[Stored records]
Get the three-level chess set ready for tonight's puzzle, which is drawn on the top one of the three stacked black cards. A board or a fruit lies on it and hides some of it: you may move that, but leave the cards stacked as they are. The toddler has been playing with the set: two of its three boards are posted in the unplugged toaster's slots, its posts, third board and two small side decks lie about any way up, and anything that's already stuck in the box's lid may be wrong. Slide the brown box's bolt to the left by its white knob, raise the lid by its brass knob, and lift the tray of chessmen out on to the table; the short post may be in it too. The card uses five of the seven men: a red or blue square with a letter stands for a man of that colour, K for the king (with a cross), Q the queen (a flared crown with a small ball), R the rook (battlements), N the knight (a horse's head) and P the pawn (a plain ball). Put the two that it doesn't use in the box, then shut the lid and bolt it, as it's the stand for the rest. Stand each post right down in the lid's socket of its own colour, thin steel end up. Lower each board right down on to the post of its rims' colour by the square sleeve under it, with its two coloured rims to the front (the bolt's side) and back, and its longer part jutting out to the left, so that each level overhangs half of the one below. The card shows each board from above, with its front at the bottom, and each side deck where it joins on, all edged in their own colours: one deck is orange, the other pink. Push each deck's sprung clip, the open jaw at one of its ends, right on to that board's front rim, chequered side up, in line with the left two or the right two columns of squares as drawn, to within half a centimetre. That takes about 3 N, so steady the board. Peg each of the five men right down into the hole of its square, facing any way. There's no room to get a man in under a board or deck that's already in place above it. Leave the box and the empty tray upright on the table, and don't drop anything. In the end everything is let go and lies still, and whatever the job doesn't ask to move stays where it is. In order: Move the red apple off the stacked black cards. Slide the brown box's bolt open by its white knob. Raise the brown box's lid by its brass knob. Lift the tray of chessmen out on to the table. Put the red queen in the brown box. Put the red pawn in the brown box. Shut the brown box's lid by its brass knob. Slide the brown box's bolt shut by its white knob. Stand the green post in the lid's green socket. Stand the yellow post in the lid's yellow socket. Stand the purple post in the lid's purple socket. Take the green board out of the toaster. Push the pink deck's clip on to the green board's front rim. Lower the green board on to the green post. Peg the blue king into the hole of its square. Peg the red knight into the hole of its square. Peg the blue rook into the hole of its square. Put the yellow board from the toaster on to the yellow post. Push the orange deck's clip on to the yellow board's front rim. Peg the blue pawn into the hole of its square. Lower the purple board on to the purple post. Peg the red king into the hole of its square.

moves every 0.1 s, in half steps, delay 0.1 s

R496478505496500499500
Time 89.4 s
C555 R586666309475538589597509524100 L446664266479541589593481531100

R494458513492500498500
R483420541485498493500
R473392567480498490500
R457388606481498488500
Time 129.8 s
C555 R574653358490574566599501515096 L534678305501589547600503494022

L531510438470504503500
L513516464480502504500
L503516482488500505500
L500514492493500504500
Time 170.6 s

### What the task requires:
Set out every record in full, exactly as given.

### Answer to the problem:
Get the three-level chess set ready for tonight's puzzle, which is drawn on the top one of the three stacked black cards. A board or a fruit lies on it and hides some of it: you may move that, but leave the cards stacked as they are. The toddler has been playing with the set: two of its three boards are posted in the unplugged toaster's slots, its posts, third board and two small side decks lie about any way up, and anything that's already stuck in the box's lid may be wrong. Slide the brown box's bolt to the left by its white knob, raise the lid by its brass knob, and lift the tray of chessmen out on to the table; the short post may be in it too. The card uses five of the seven men: a red or blue square with a letter stands for a man of that colour, K for the king (with a cross), Q the queen (a flared crown with a small ball), R the rook (battlements), N the knight (a horse's head) and P the pawn (a plain ball). Put the two that it doesn't use in the box, then shut the lid and bolt it, as it's the stand for the rest. Stand each post right down in the lid's socket of its own colour, thin steel end up. Lower each board right down on to the post of its rims' colour by the square sleeve under it, with its two coloured rims to the front (the bolt's side) and back, and its longer part jutting out to the left, so that each level overhangs half of the one below. The card shows each board from above, with its front at the bottom, and each side deck where it joins on, all edged in their own colours: one deck is orange, the other pink. Push each deck's sprung clip, the open jaw at one of its ends, right on to that board's front rim, chequered side up, in line with the left two or the right two columns of squares as drawn, to within half a centimetre. That takes about 3 N, so steady the board. Peg each of the five men right down into the hole of its square, facing any way. There's no room to get a man in under a board or deck that's already in place above it. Leave the box and the empty tray upright on the table, and don't drop anything. In the end everything is let go and lies still, and whatever the job doesn't ask to move stays where it is. In order: Move the red apple off the stacked black cards. Slide the brown box's bolt open by its white knob. Raise the brown box's lid by its brass knob. Lift the tray of chessmen out on to the table. Put the red queen in the brown box. Put the red pawn in the brown box. Shut the brown box's lid by its brass knob. Slide the brown box's bolt shut by its white knob. Stand the green post in the lid's green socket. Stand the yellow post in the lid's yellow socket. Stand the purple post in the lid's purple socket. Take the green board out of the toaster. Push the pink deck's clip on to the green board's front rim. Lower the green board on to the green post. Peg the blue king into the hole of its square. Peg the red knight into the hole of its square. Peg the blue rook into the hole of its square. Put the yellow board from the toaster on to the yellow post. Push the orange deck's clip on to the yellow board's front rim. Peg the blue pawn into the hole of its square. Lower the purple board on to the purple post. Peg the red king into the hole of its square.

moves every 0.1 s, in half steps, delay 0.1 s

R496478505496500499500
Time 89.4 s
C555 R586666309475538589597509524100 L446664266479541589593481531100

R494458513492500498500
R483420541485498493500
R473392567480498490500
R457388606481498488500
Time 129.8 s
C555 R574653358490574566599501515096 L534678305501589547600503494022

L531510438470504503500
L513516464480502504500
L503516482488500505500
L500514492493500504500
Time 170.6 s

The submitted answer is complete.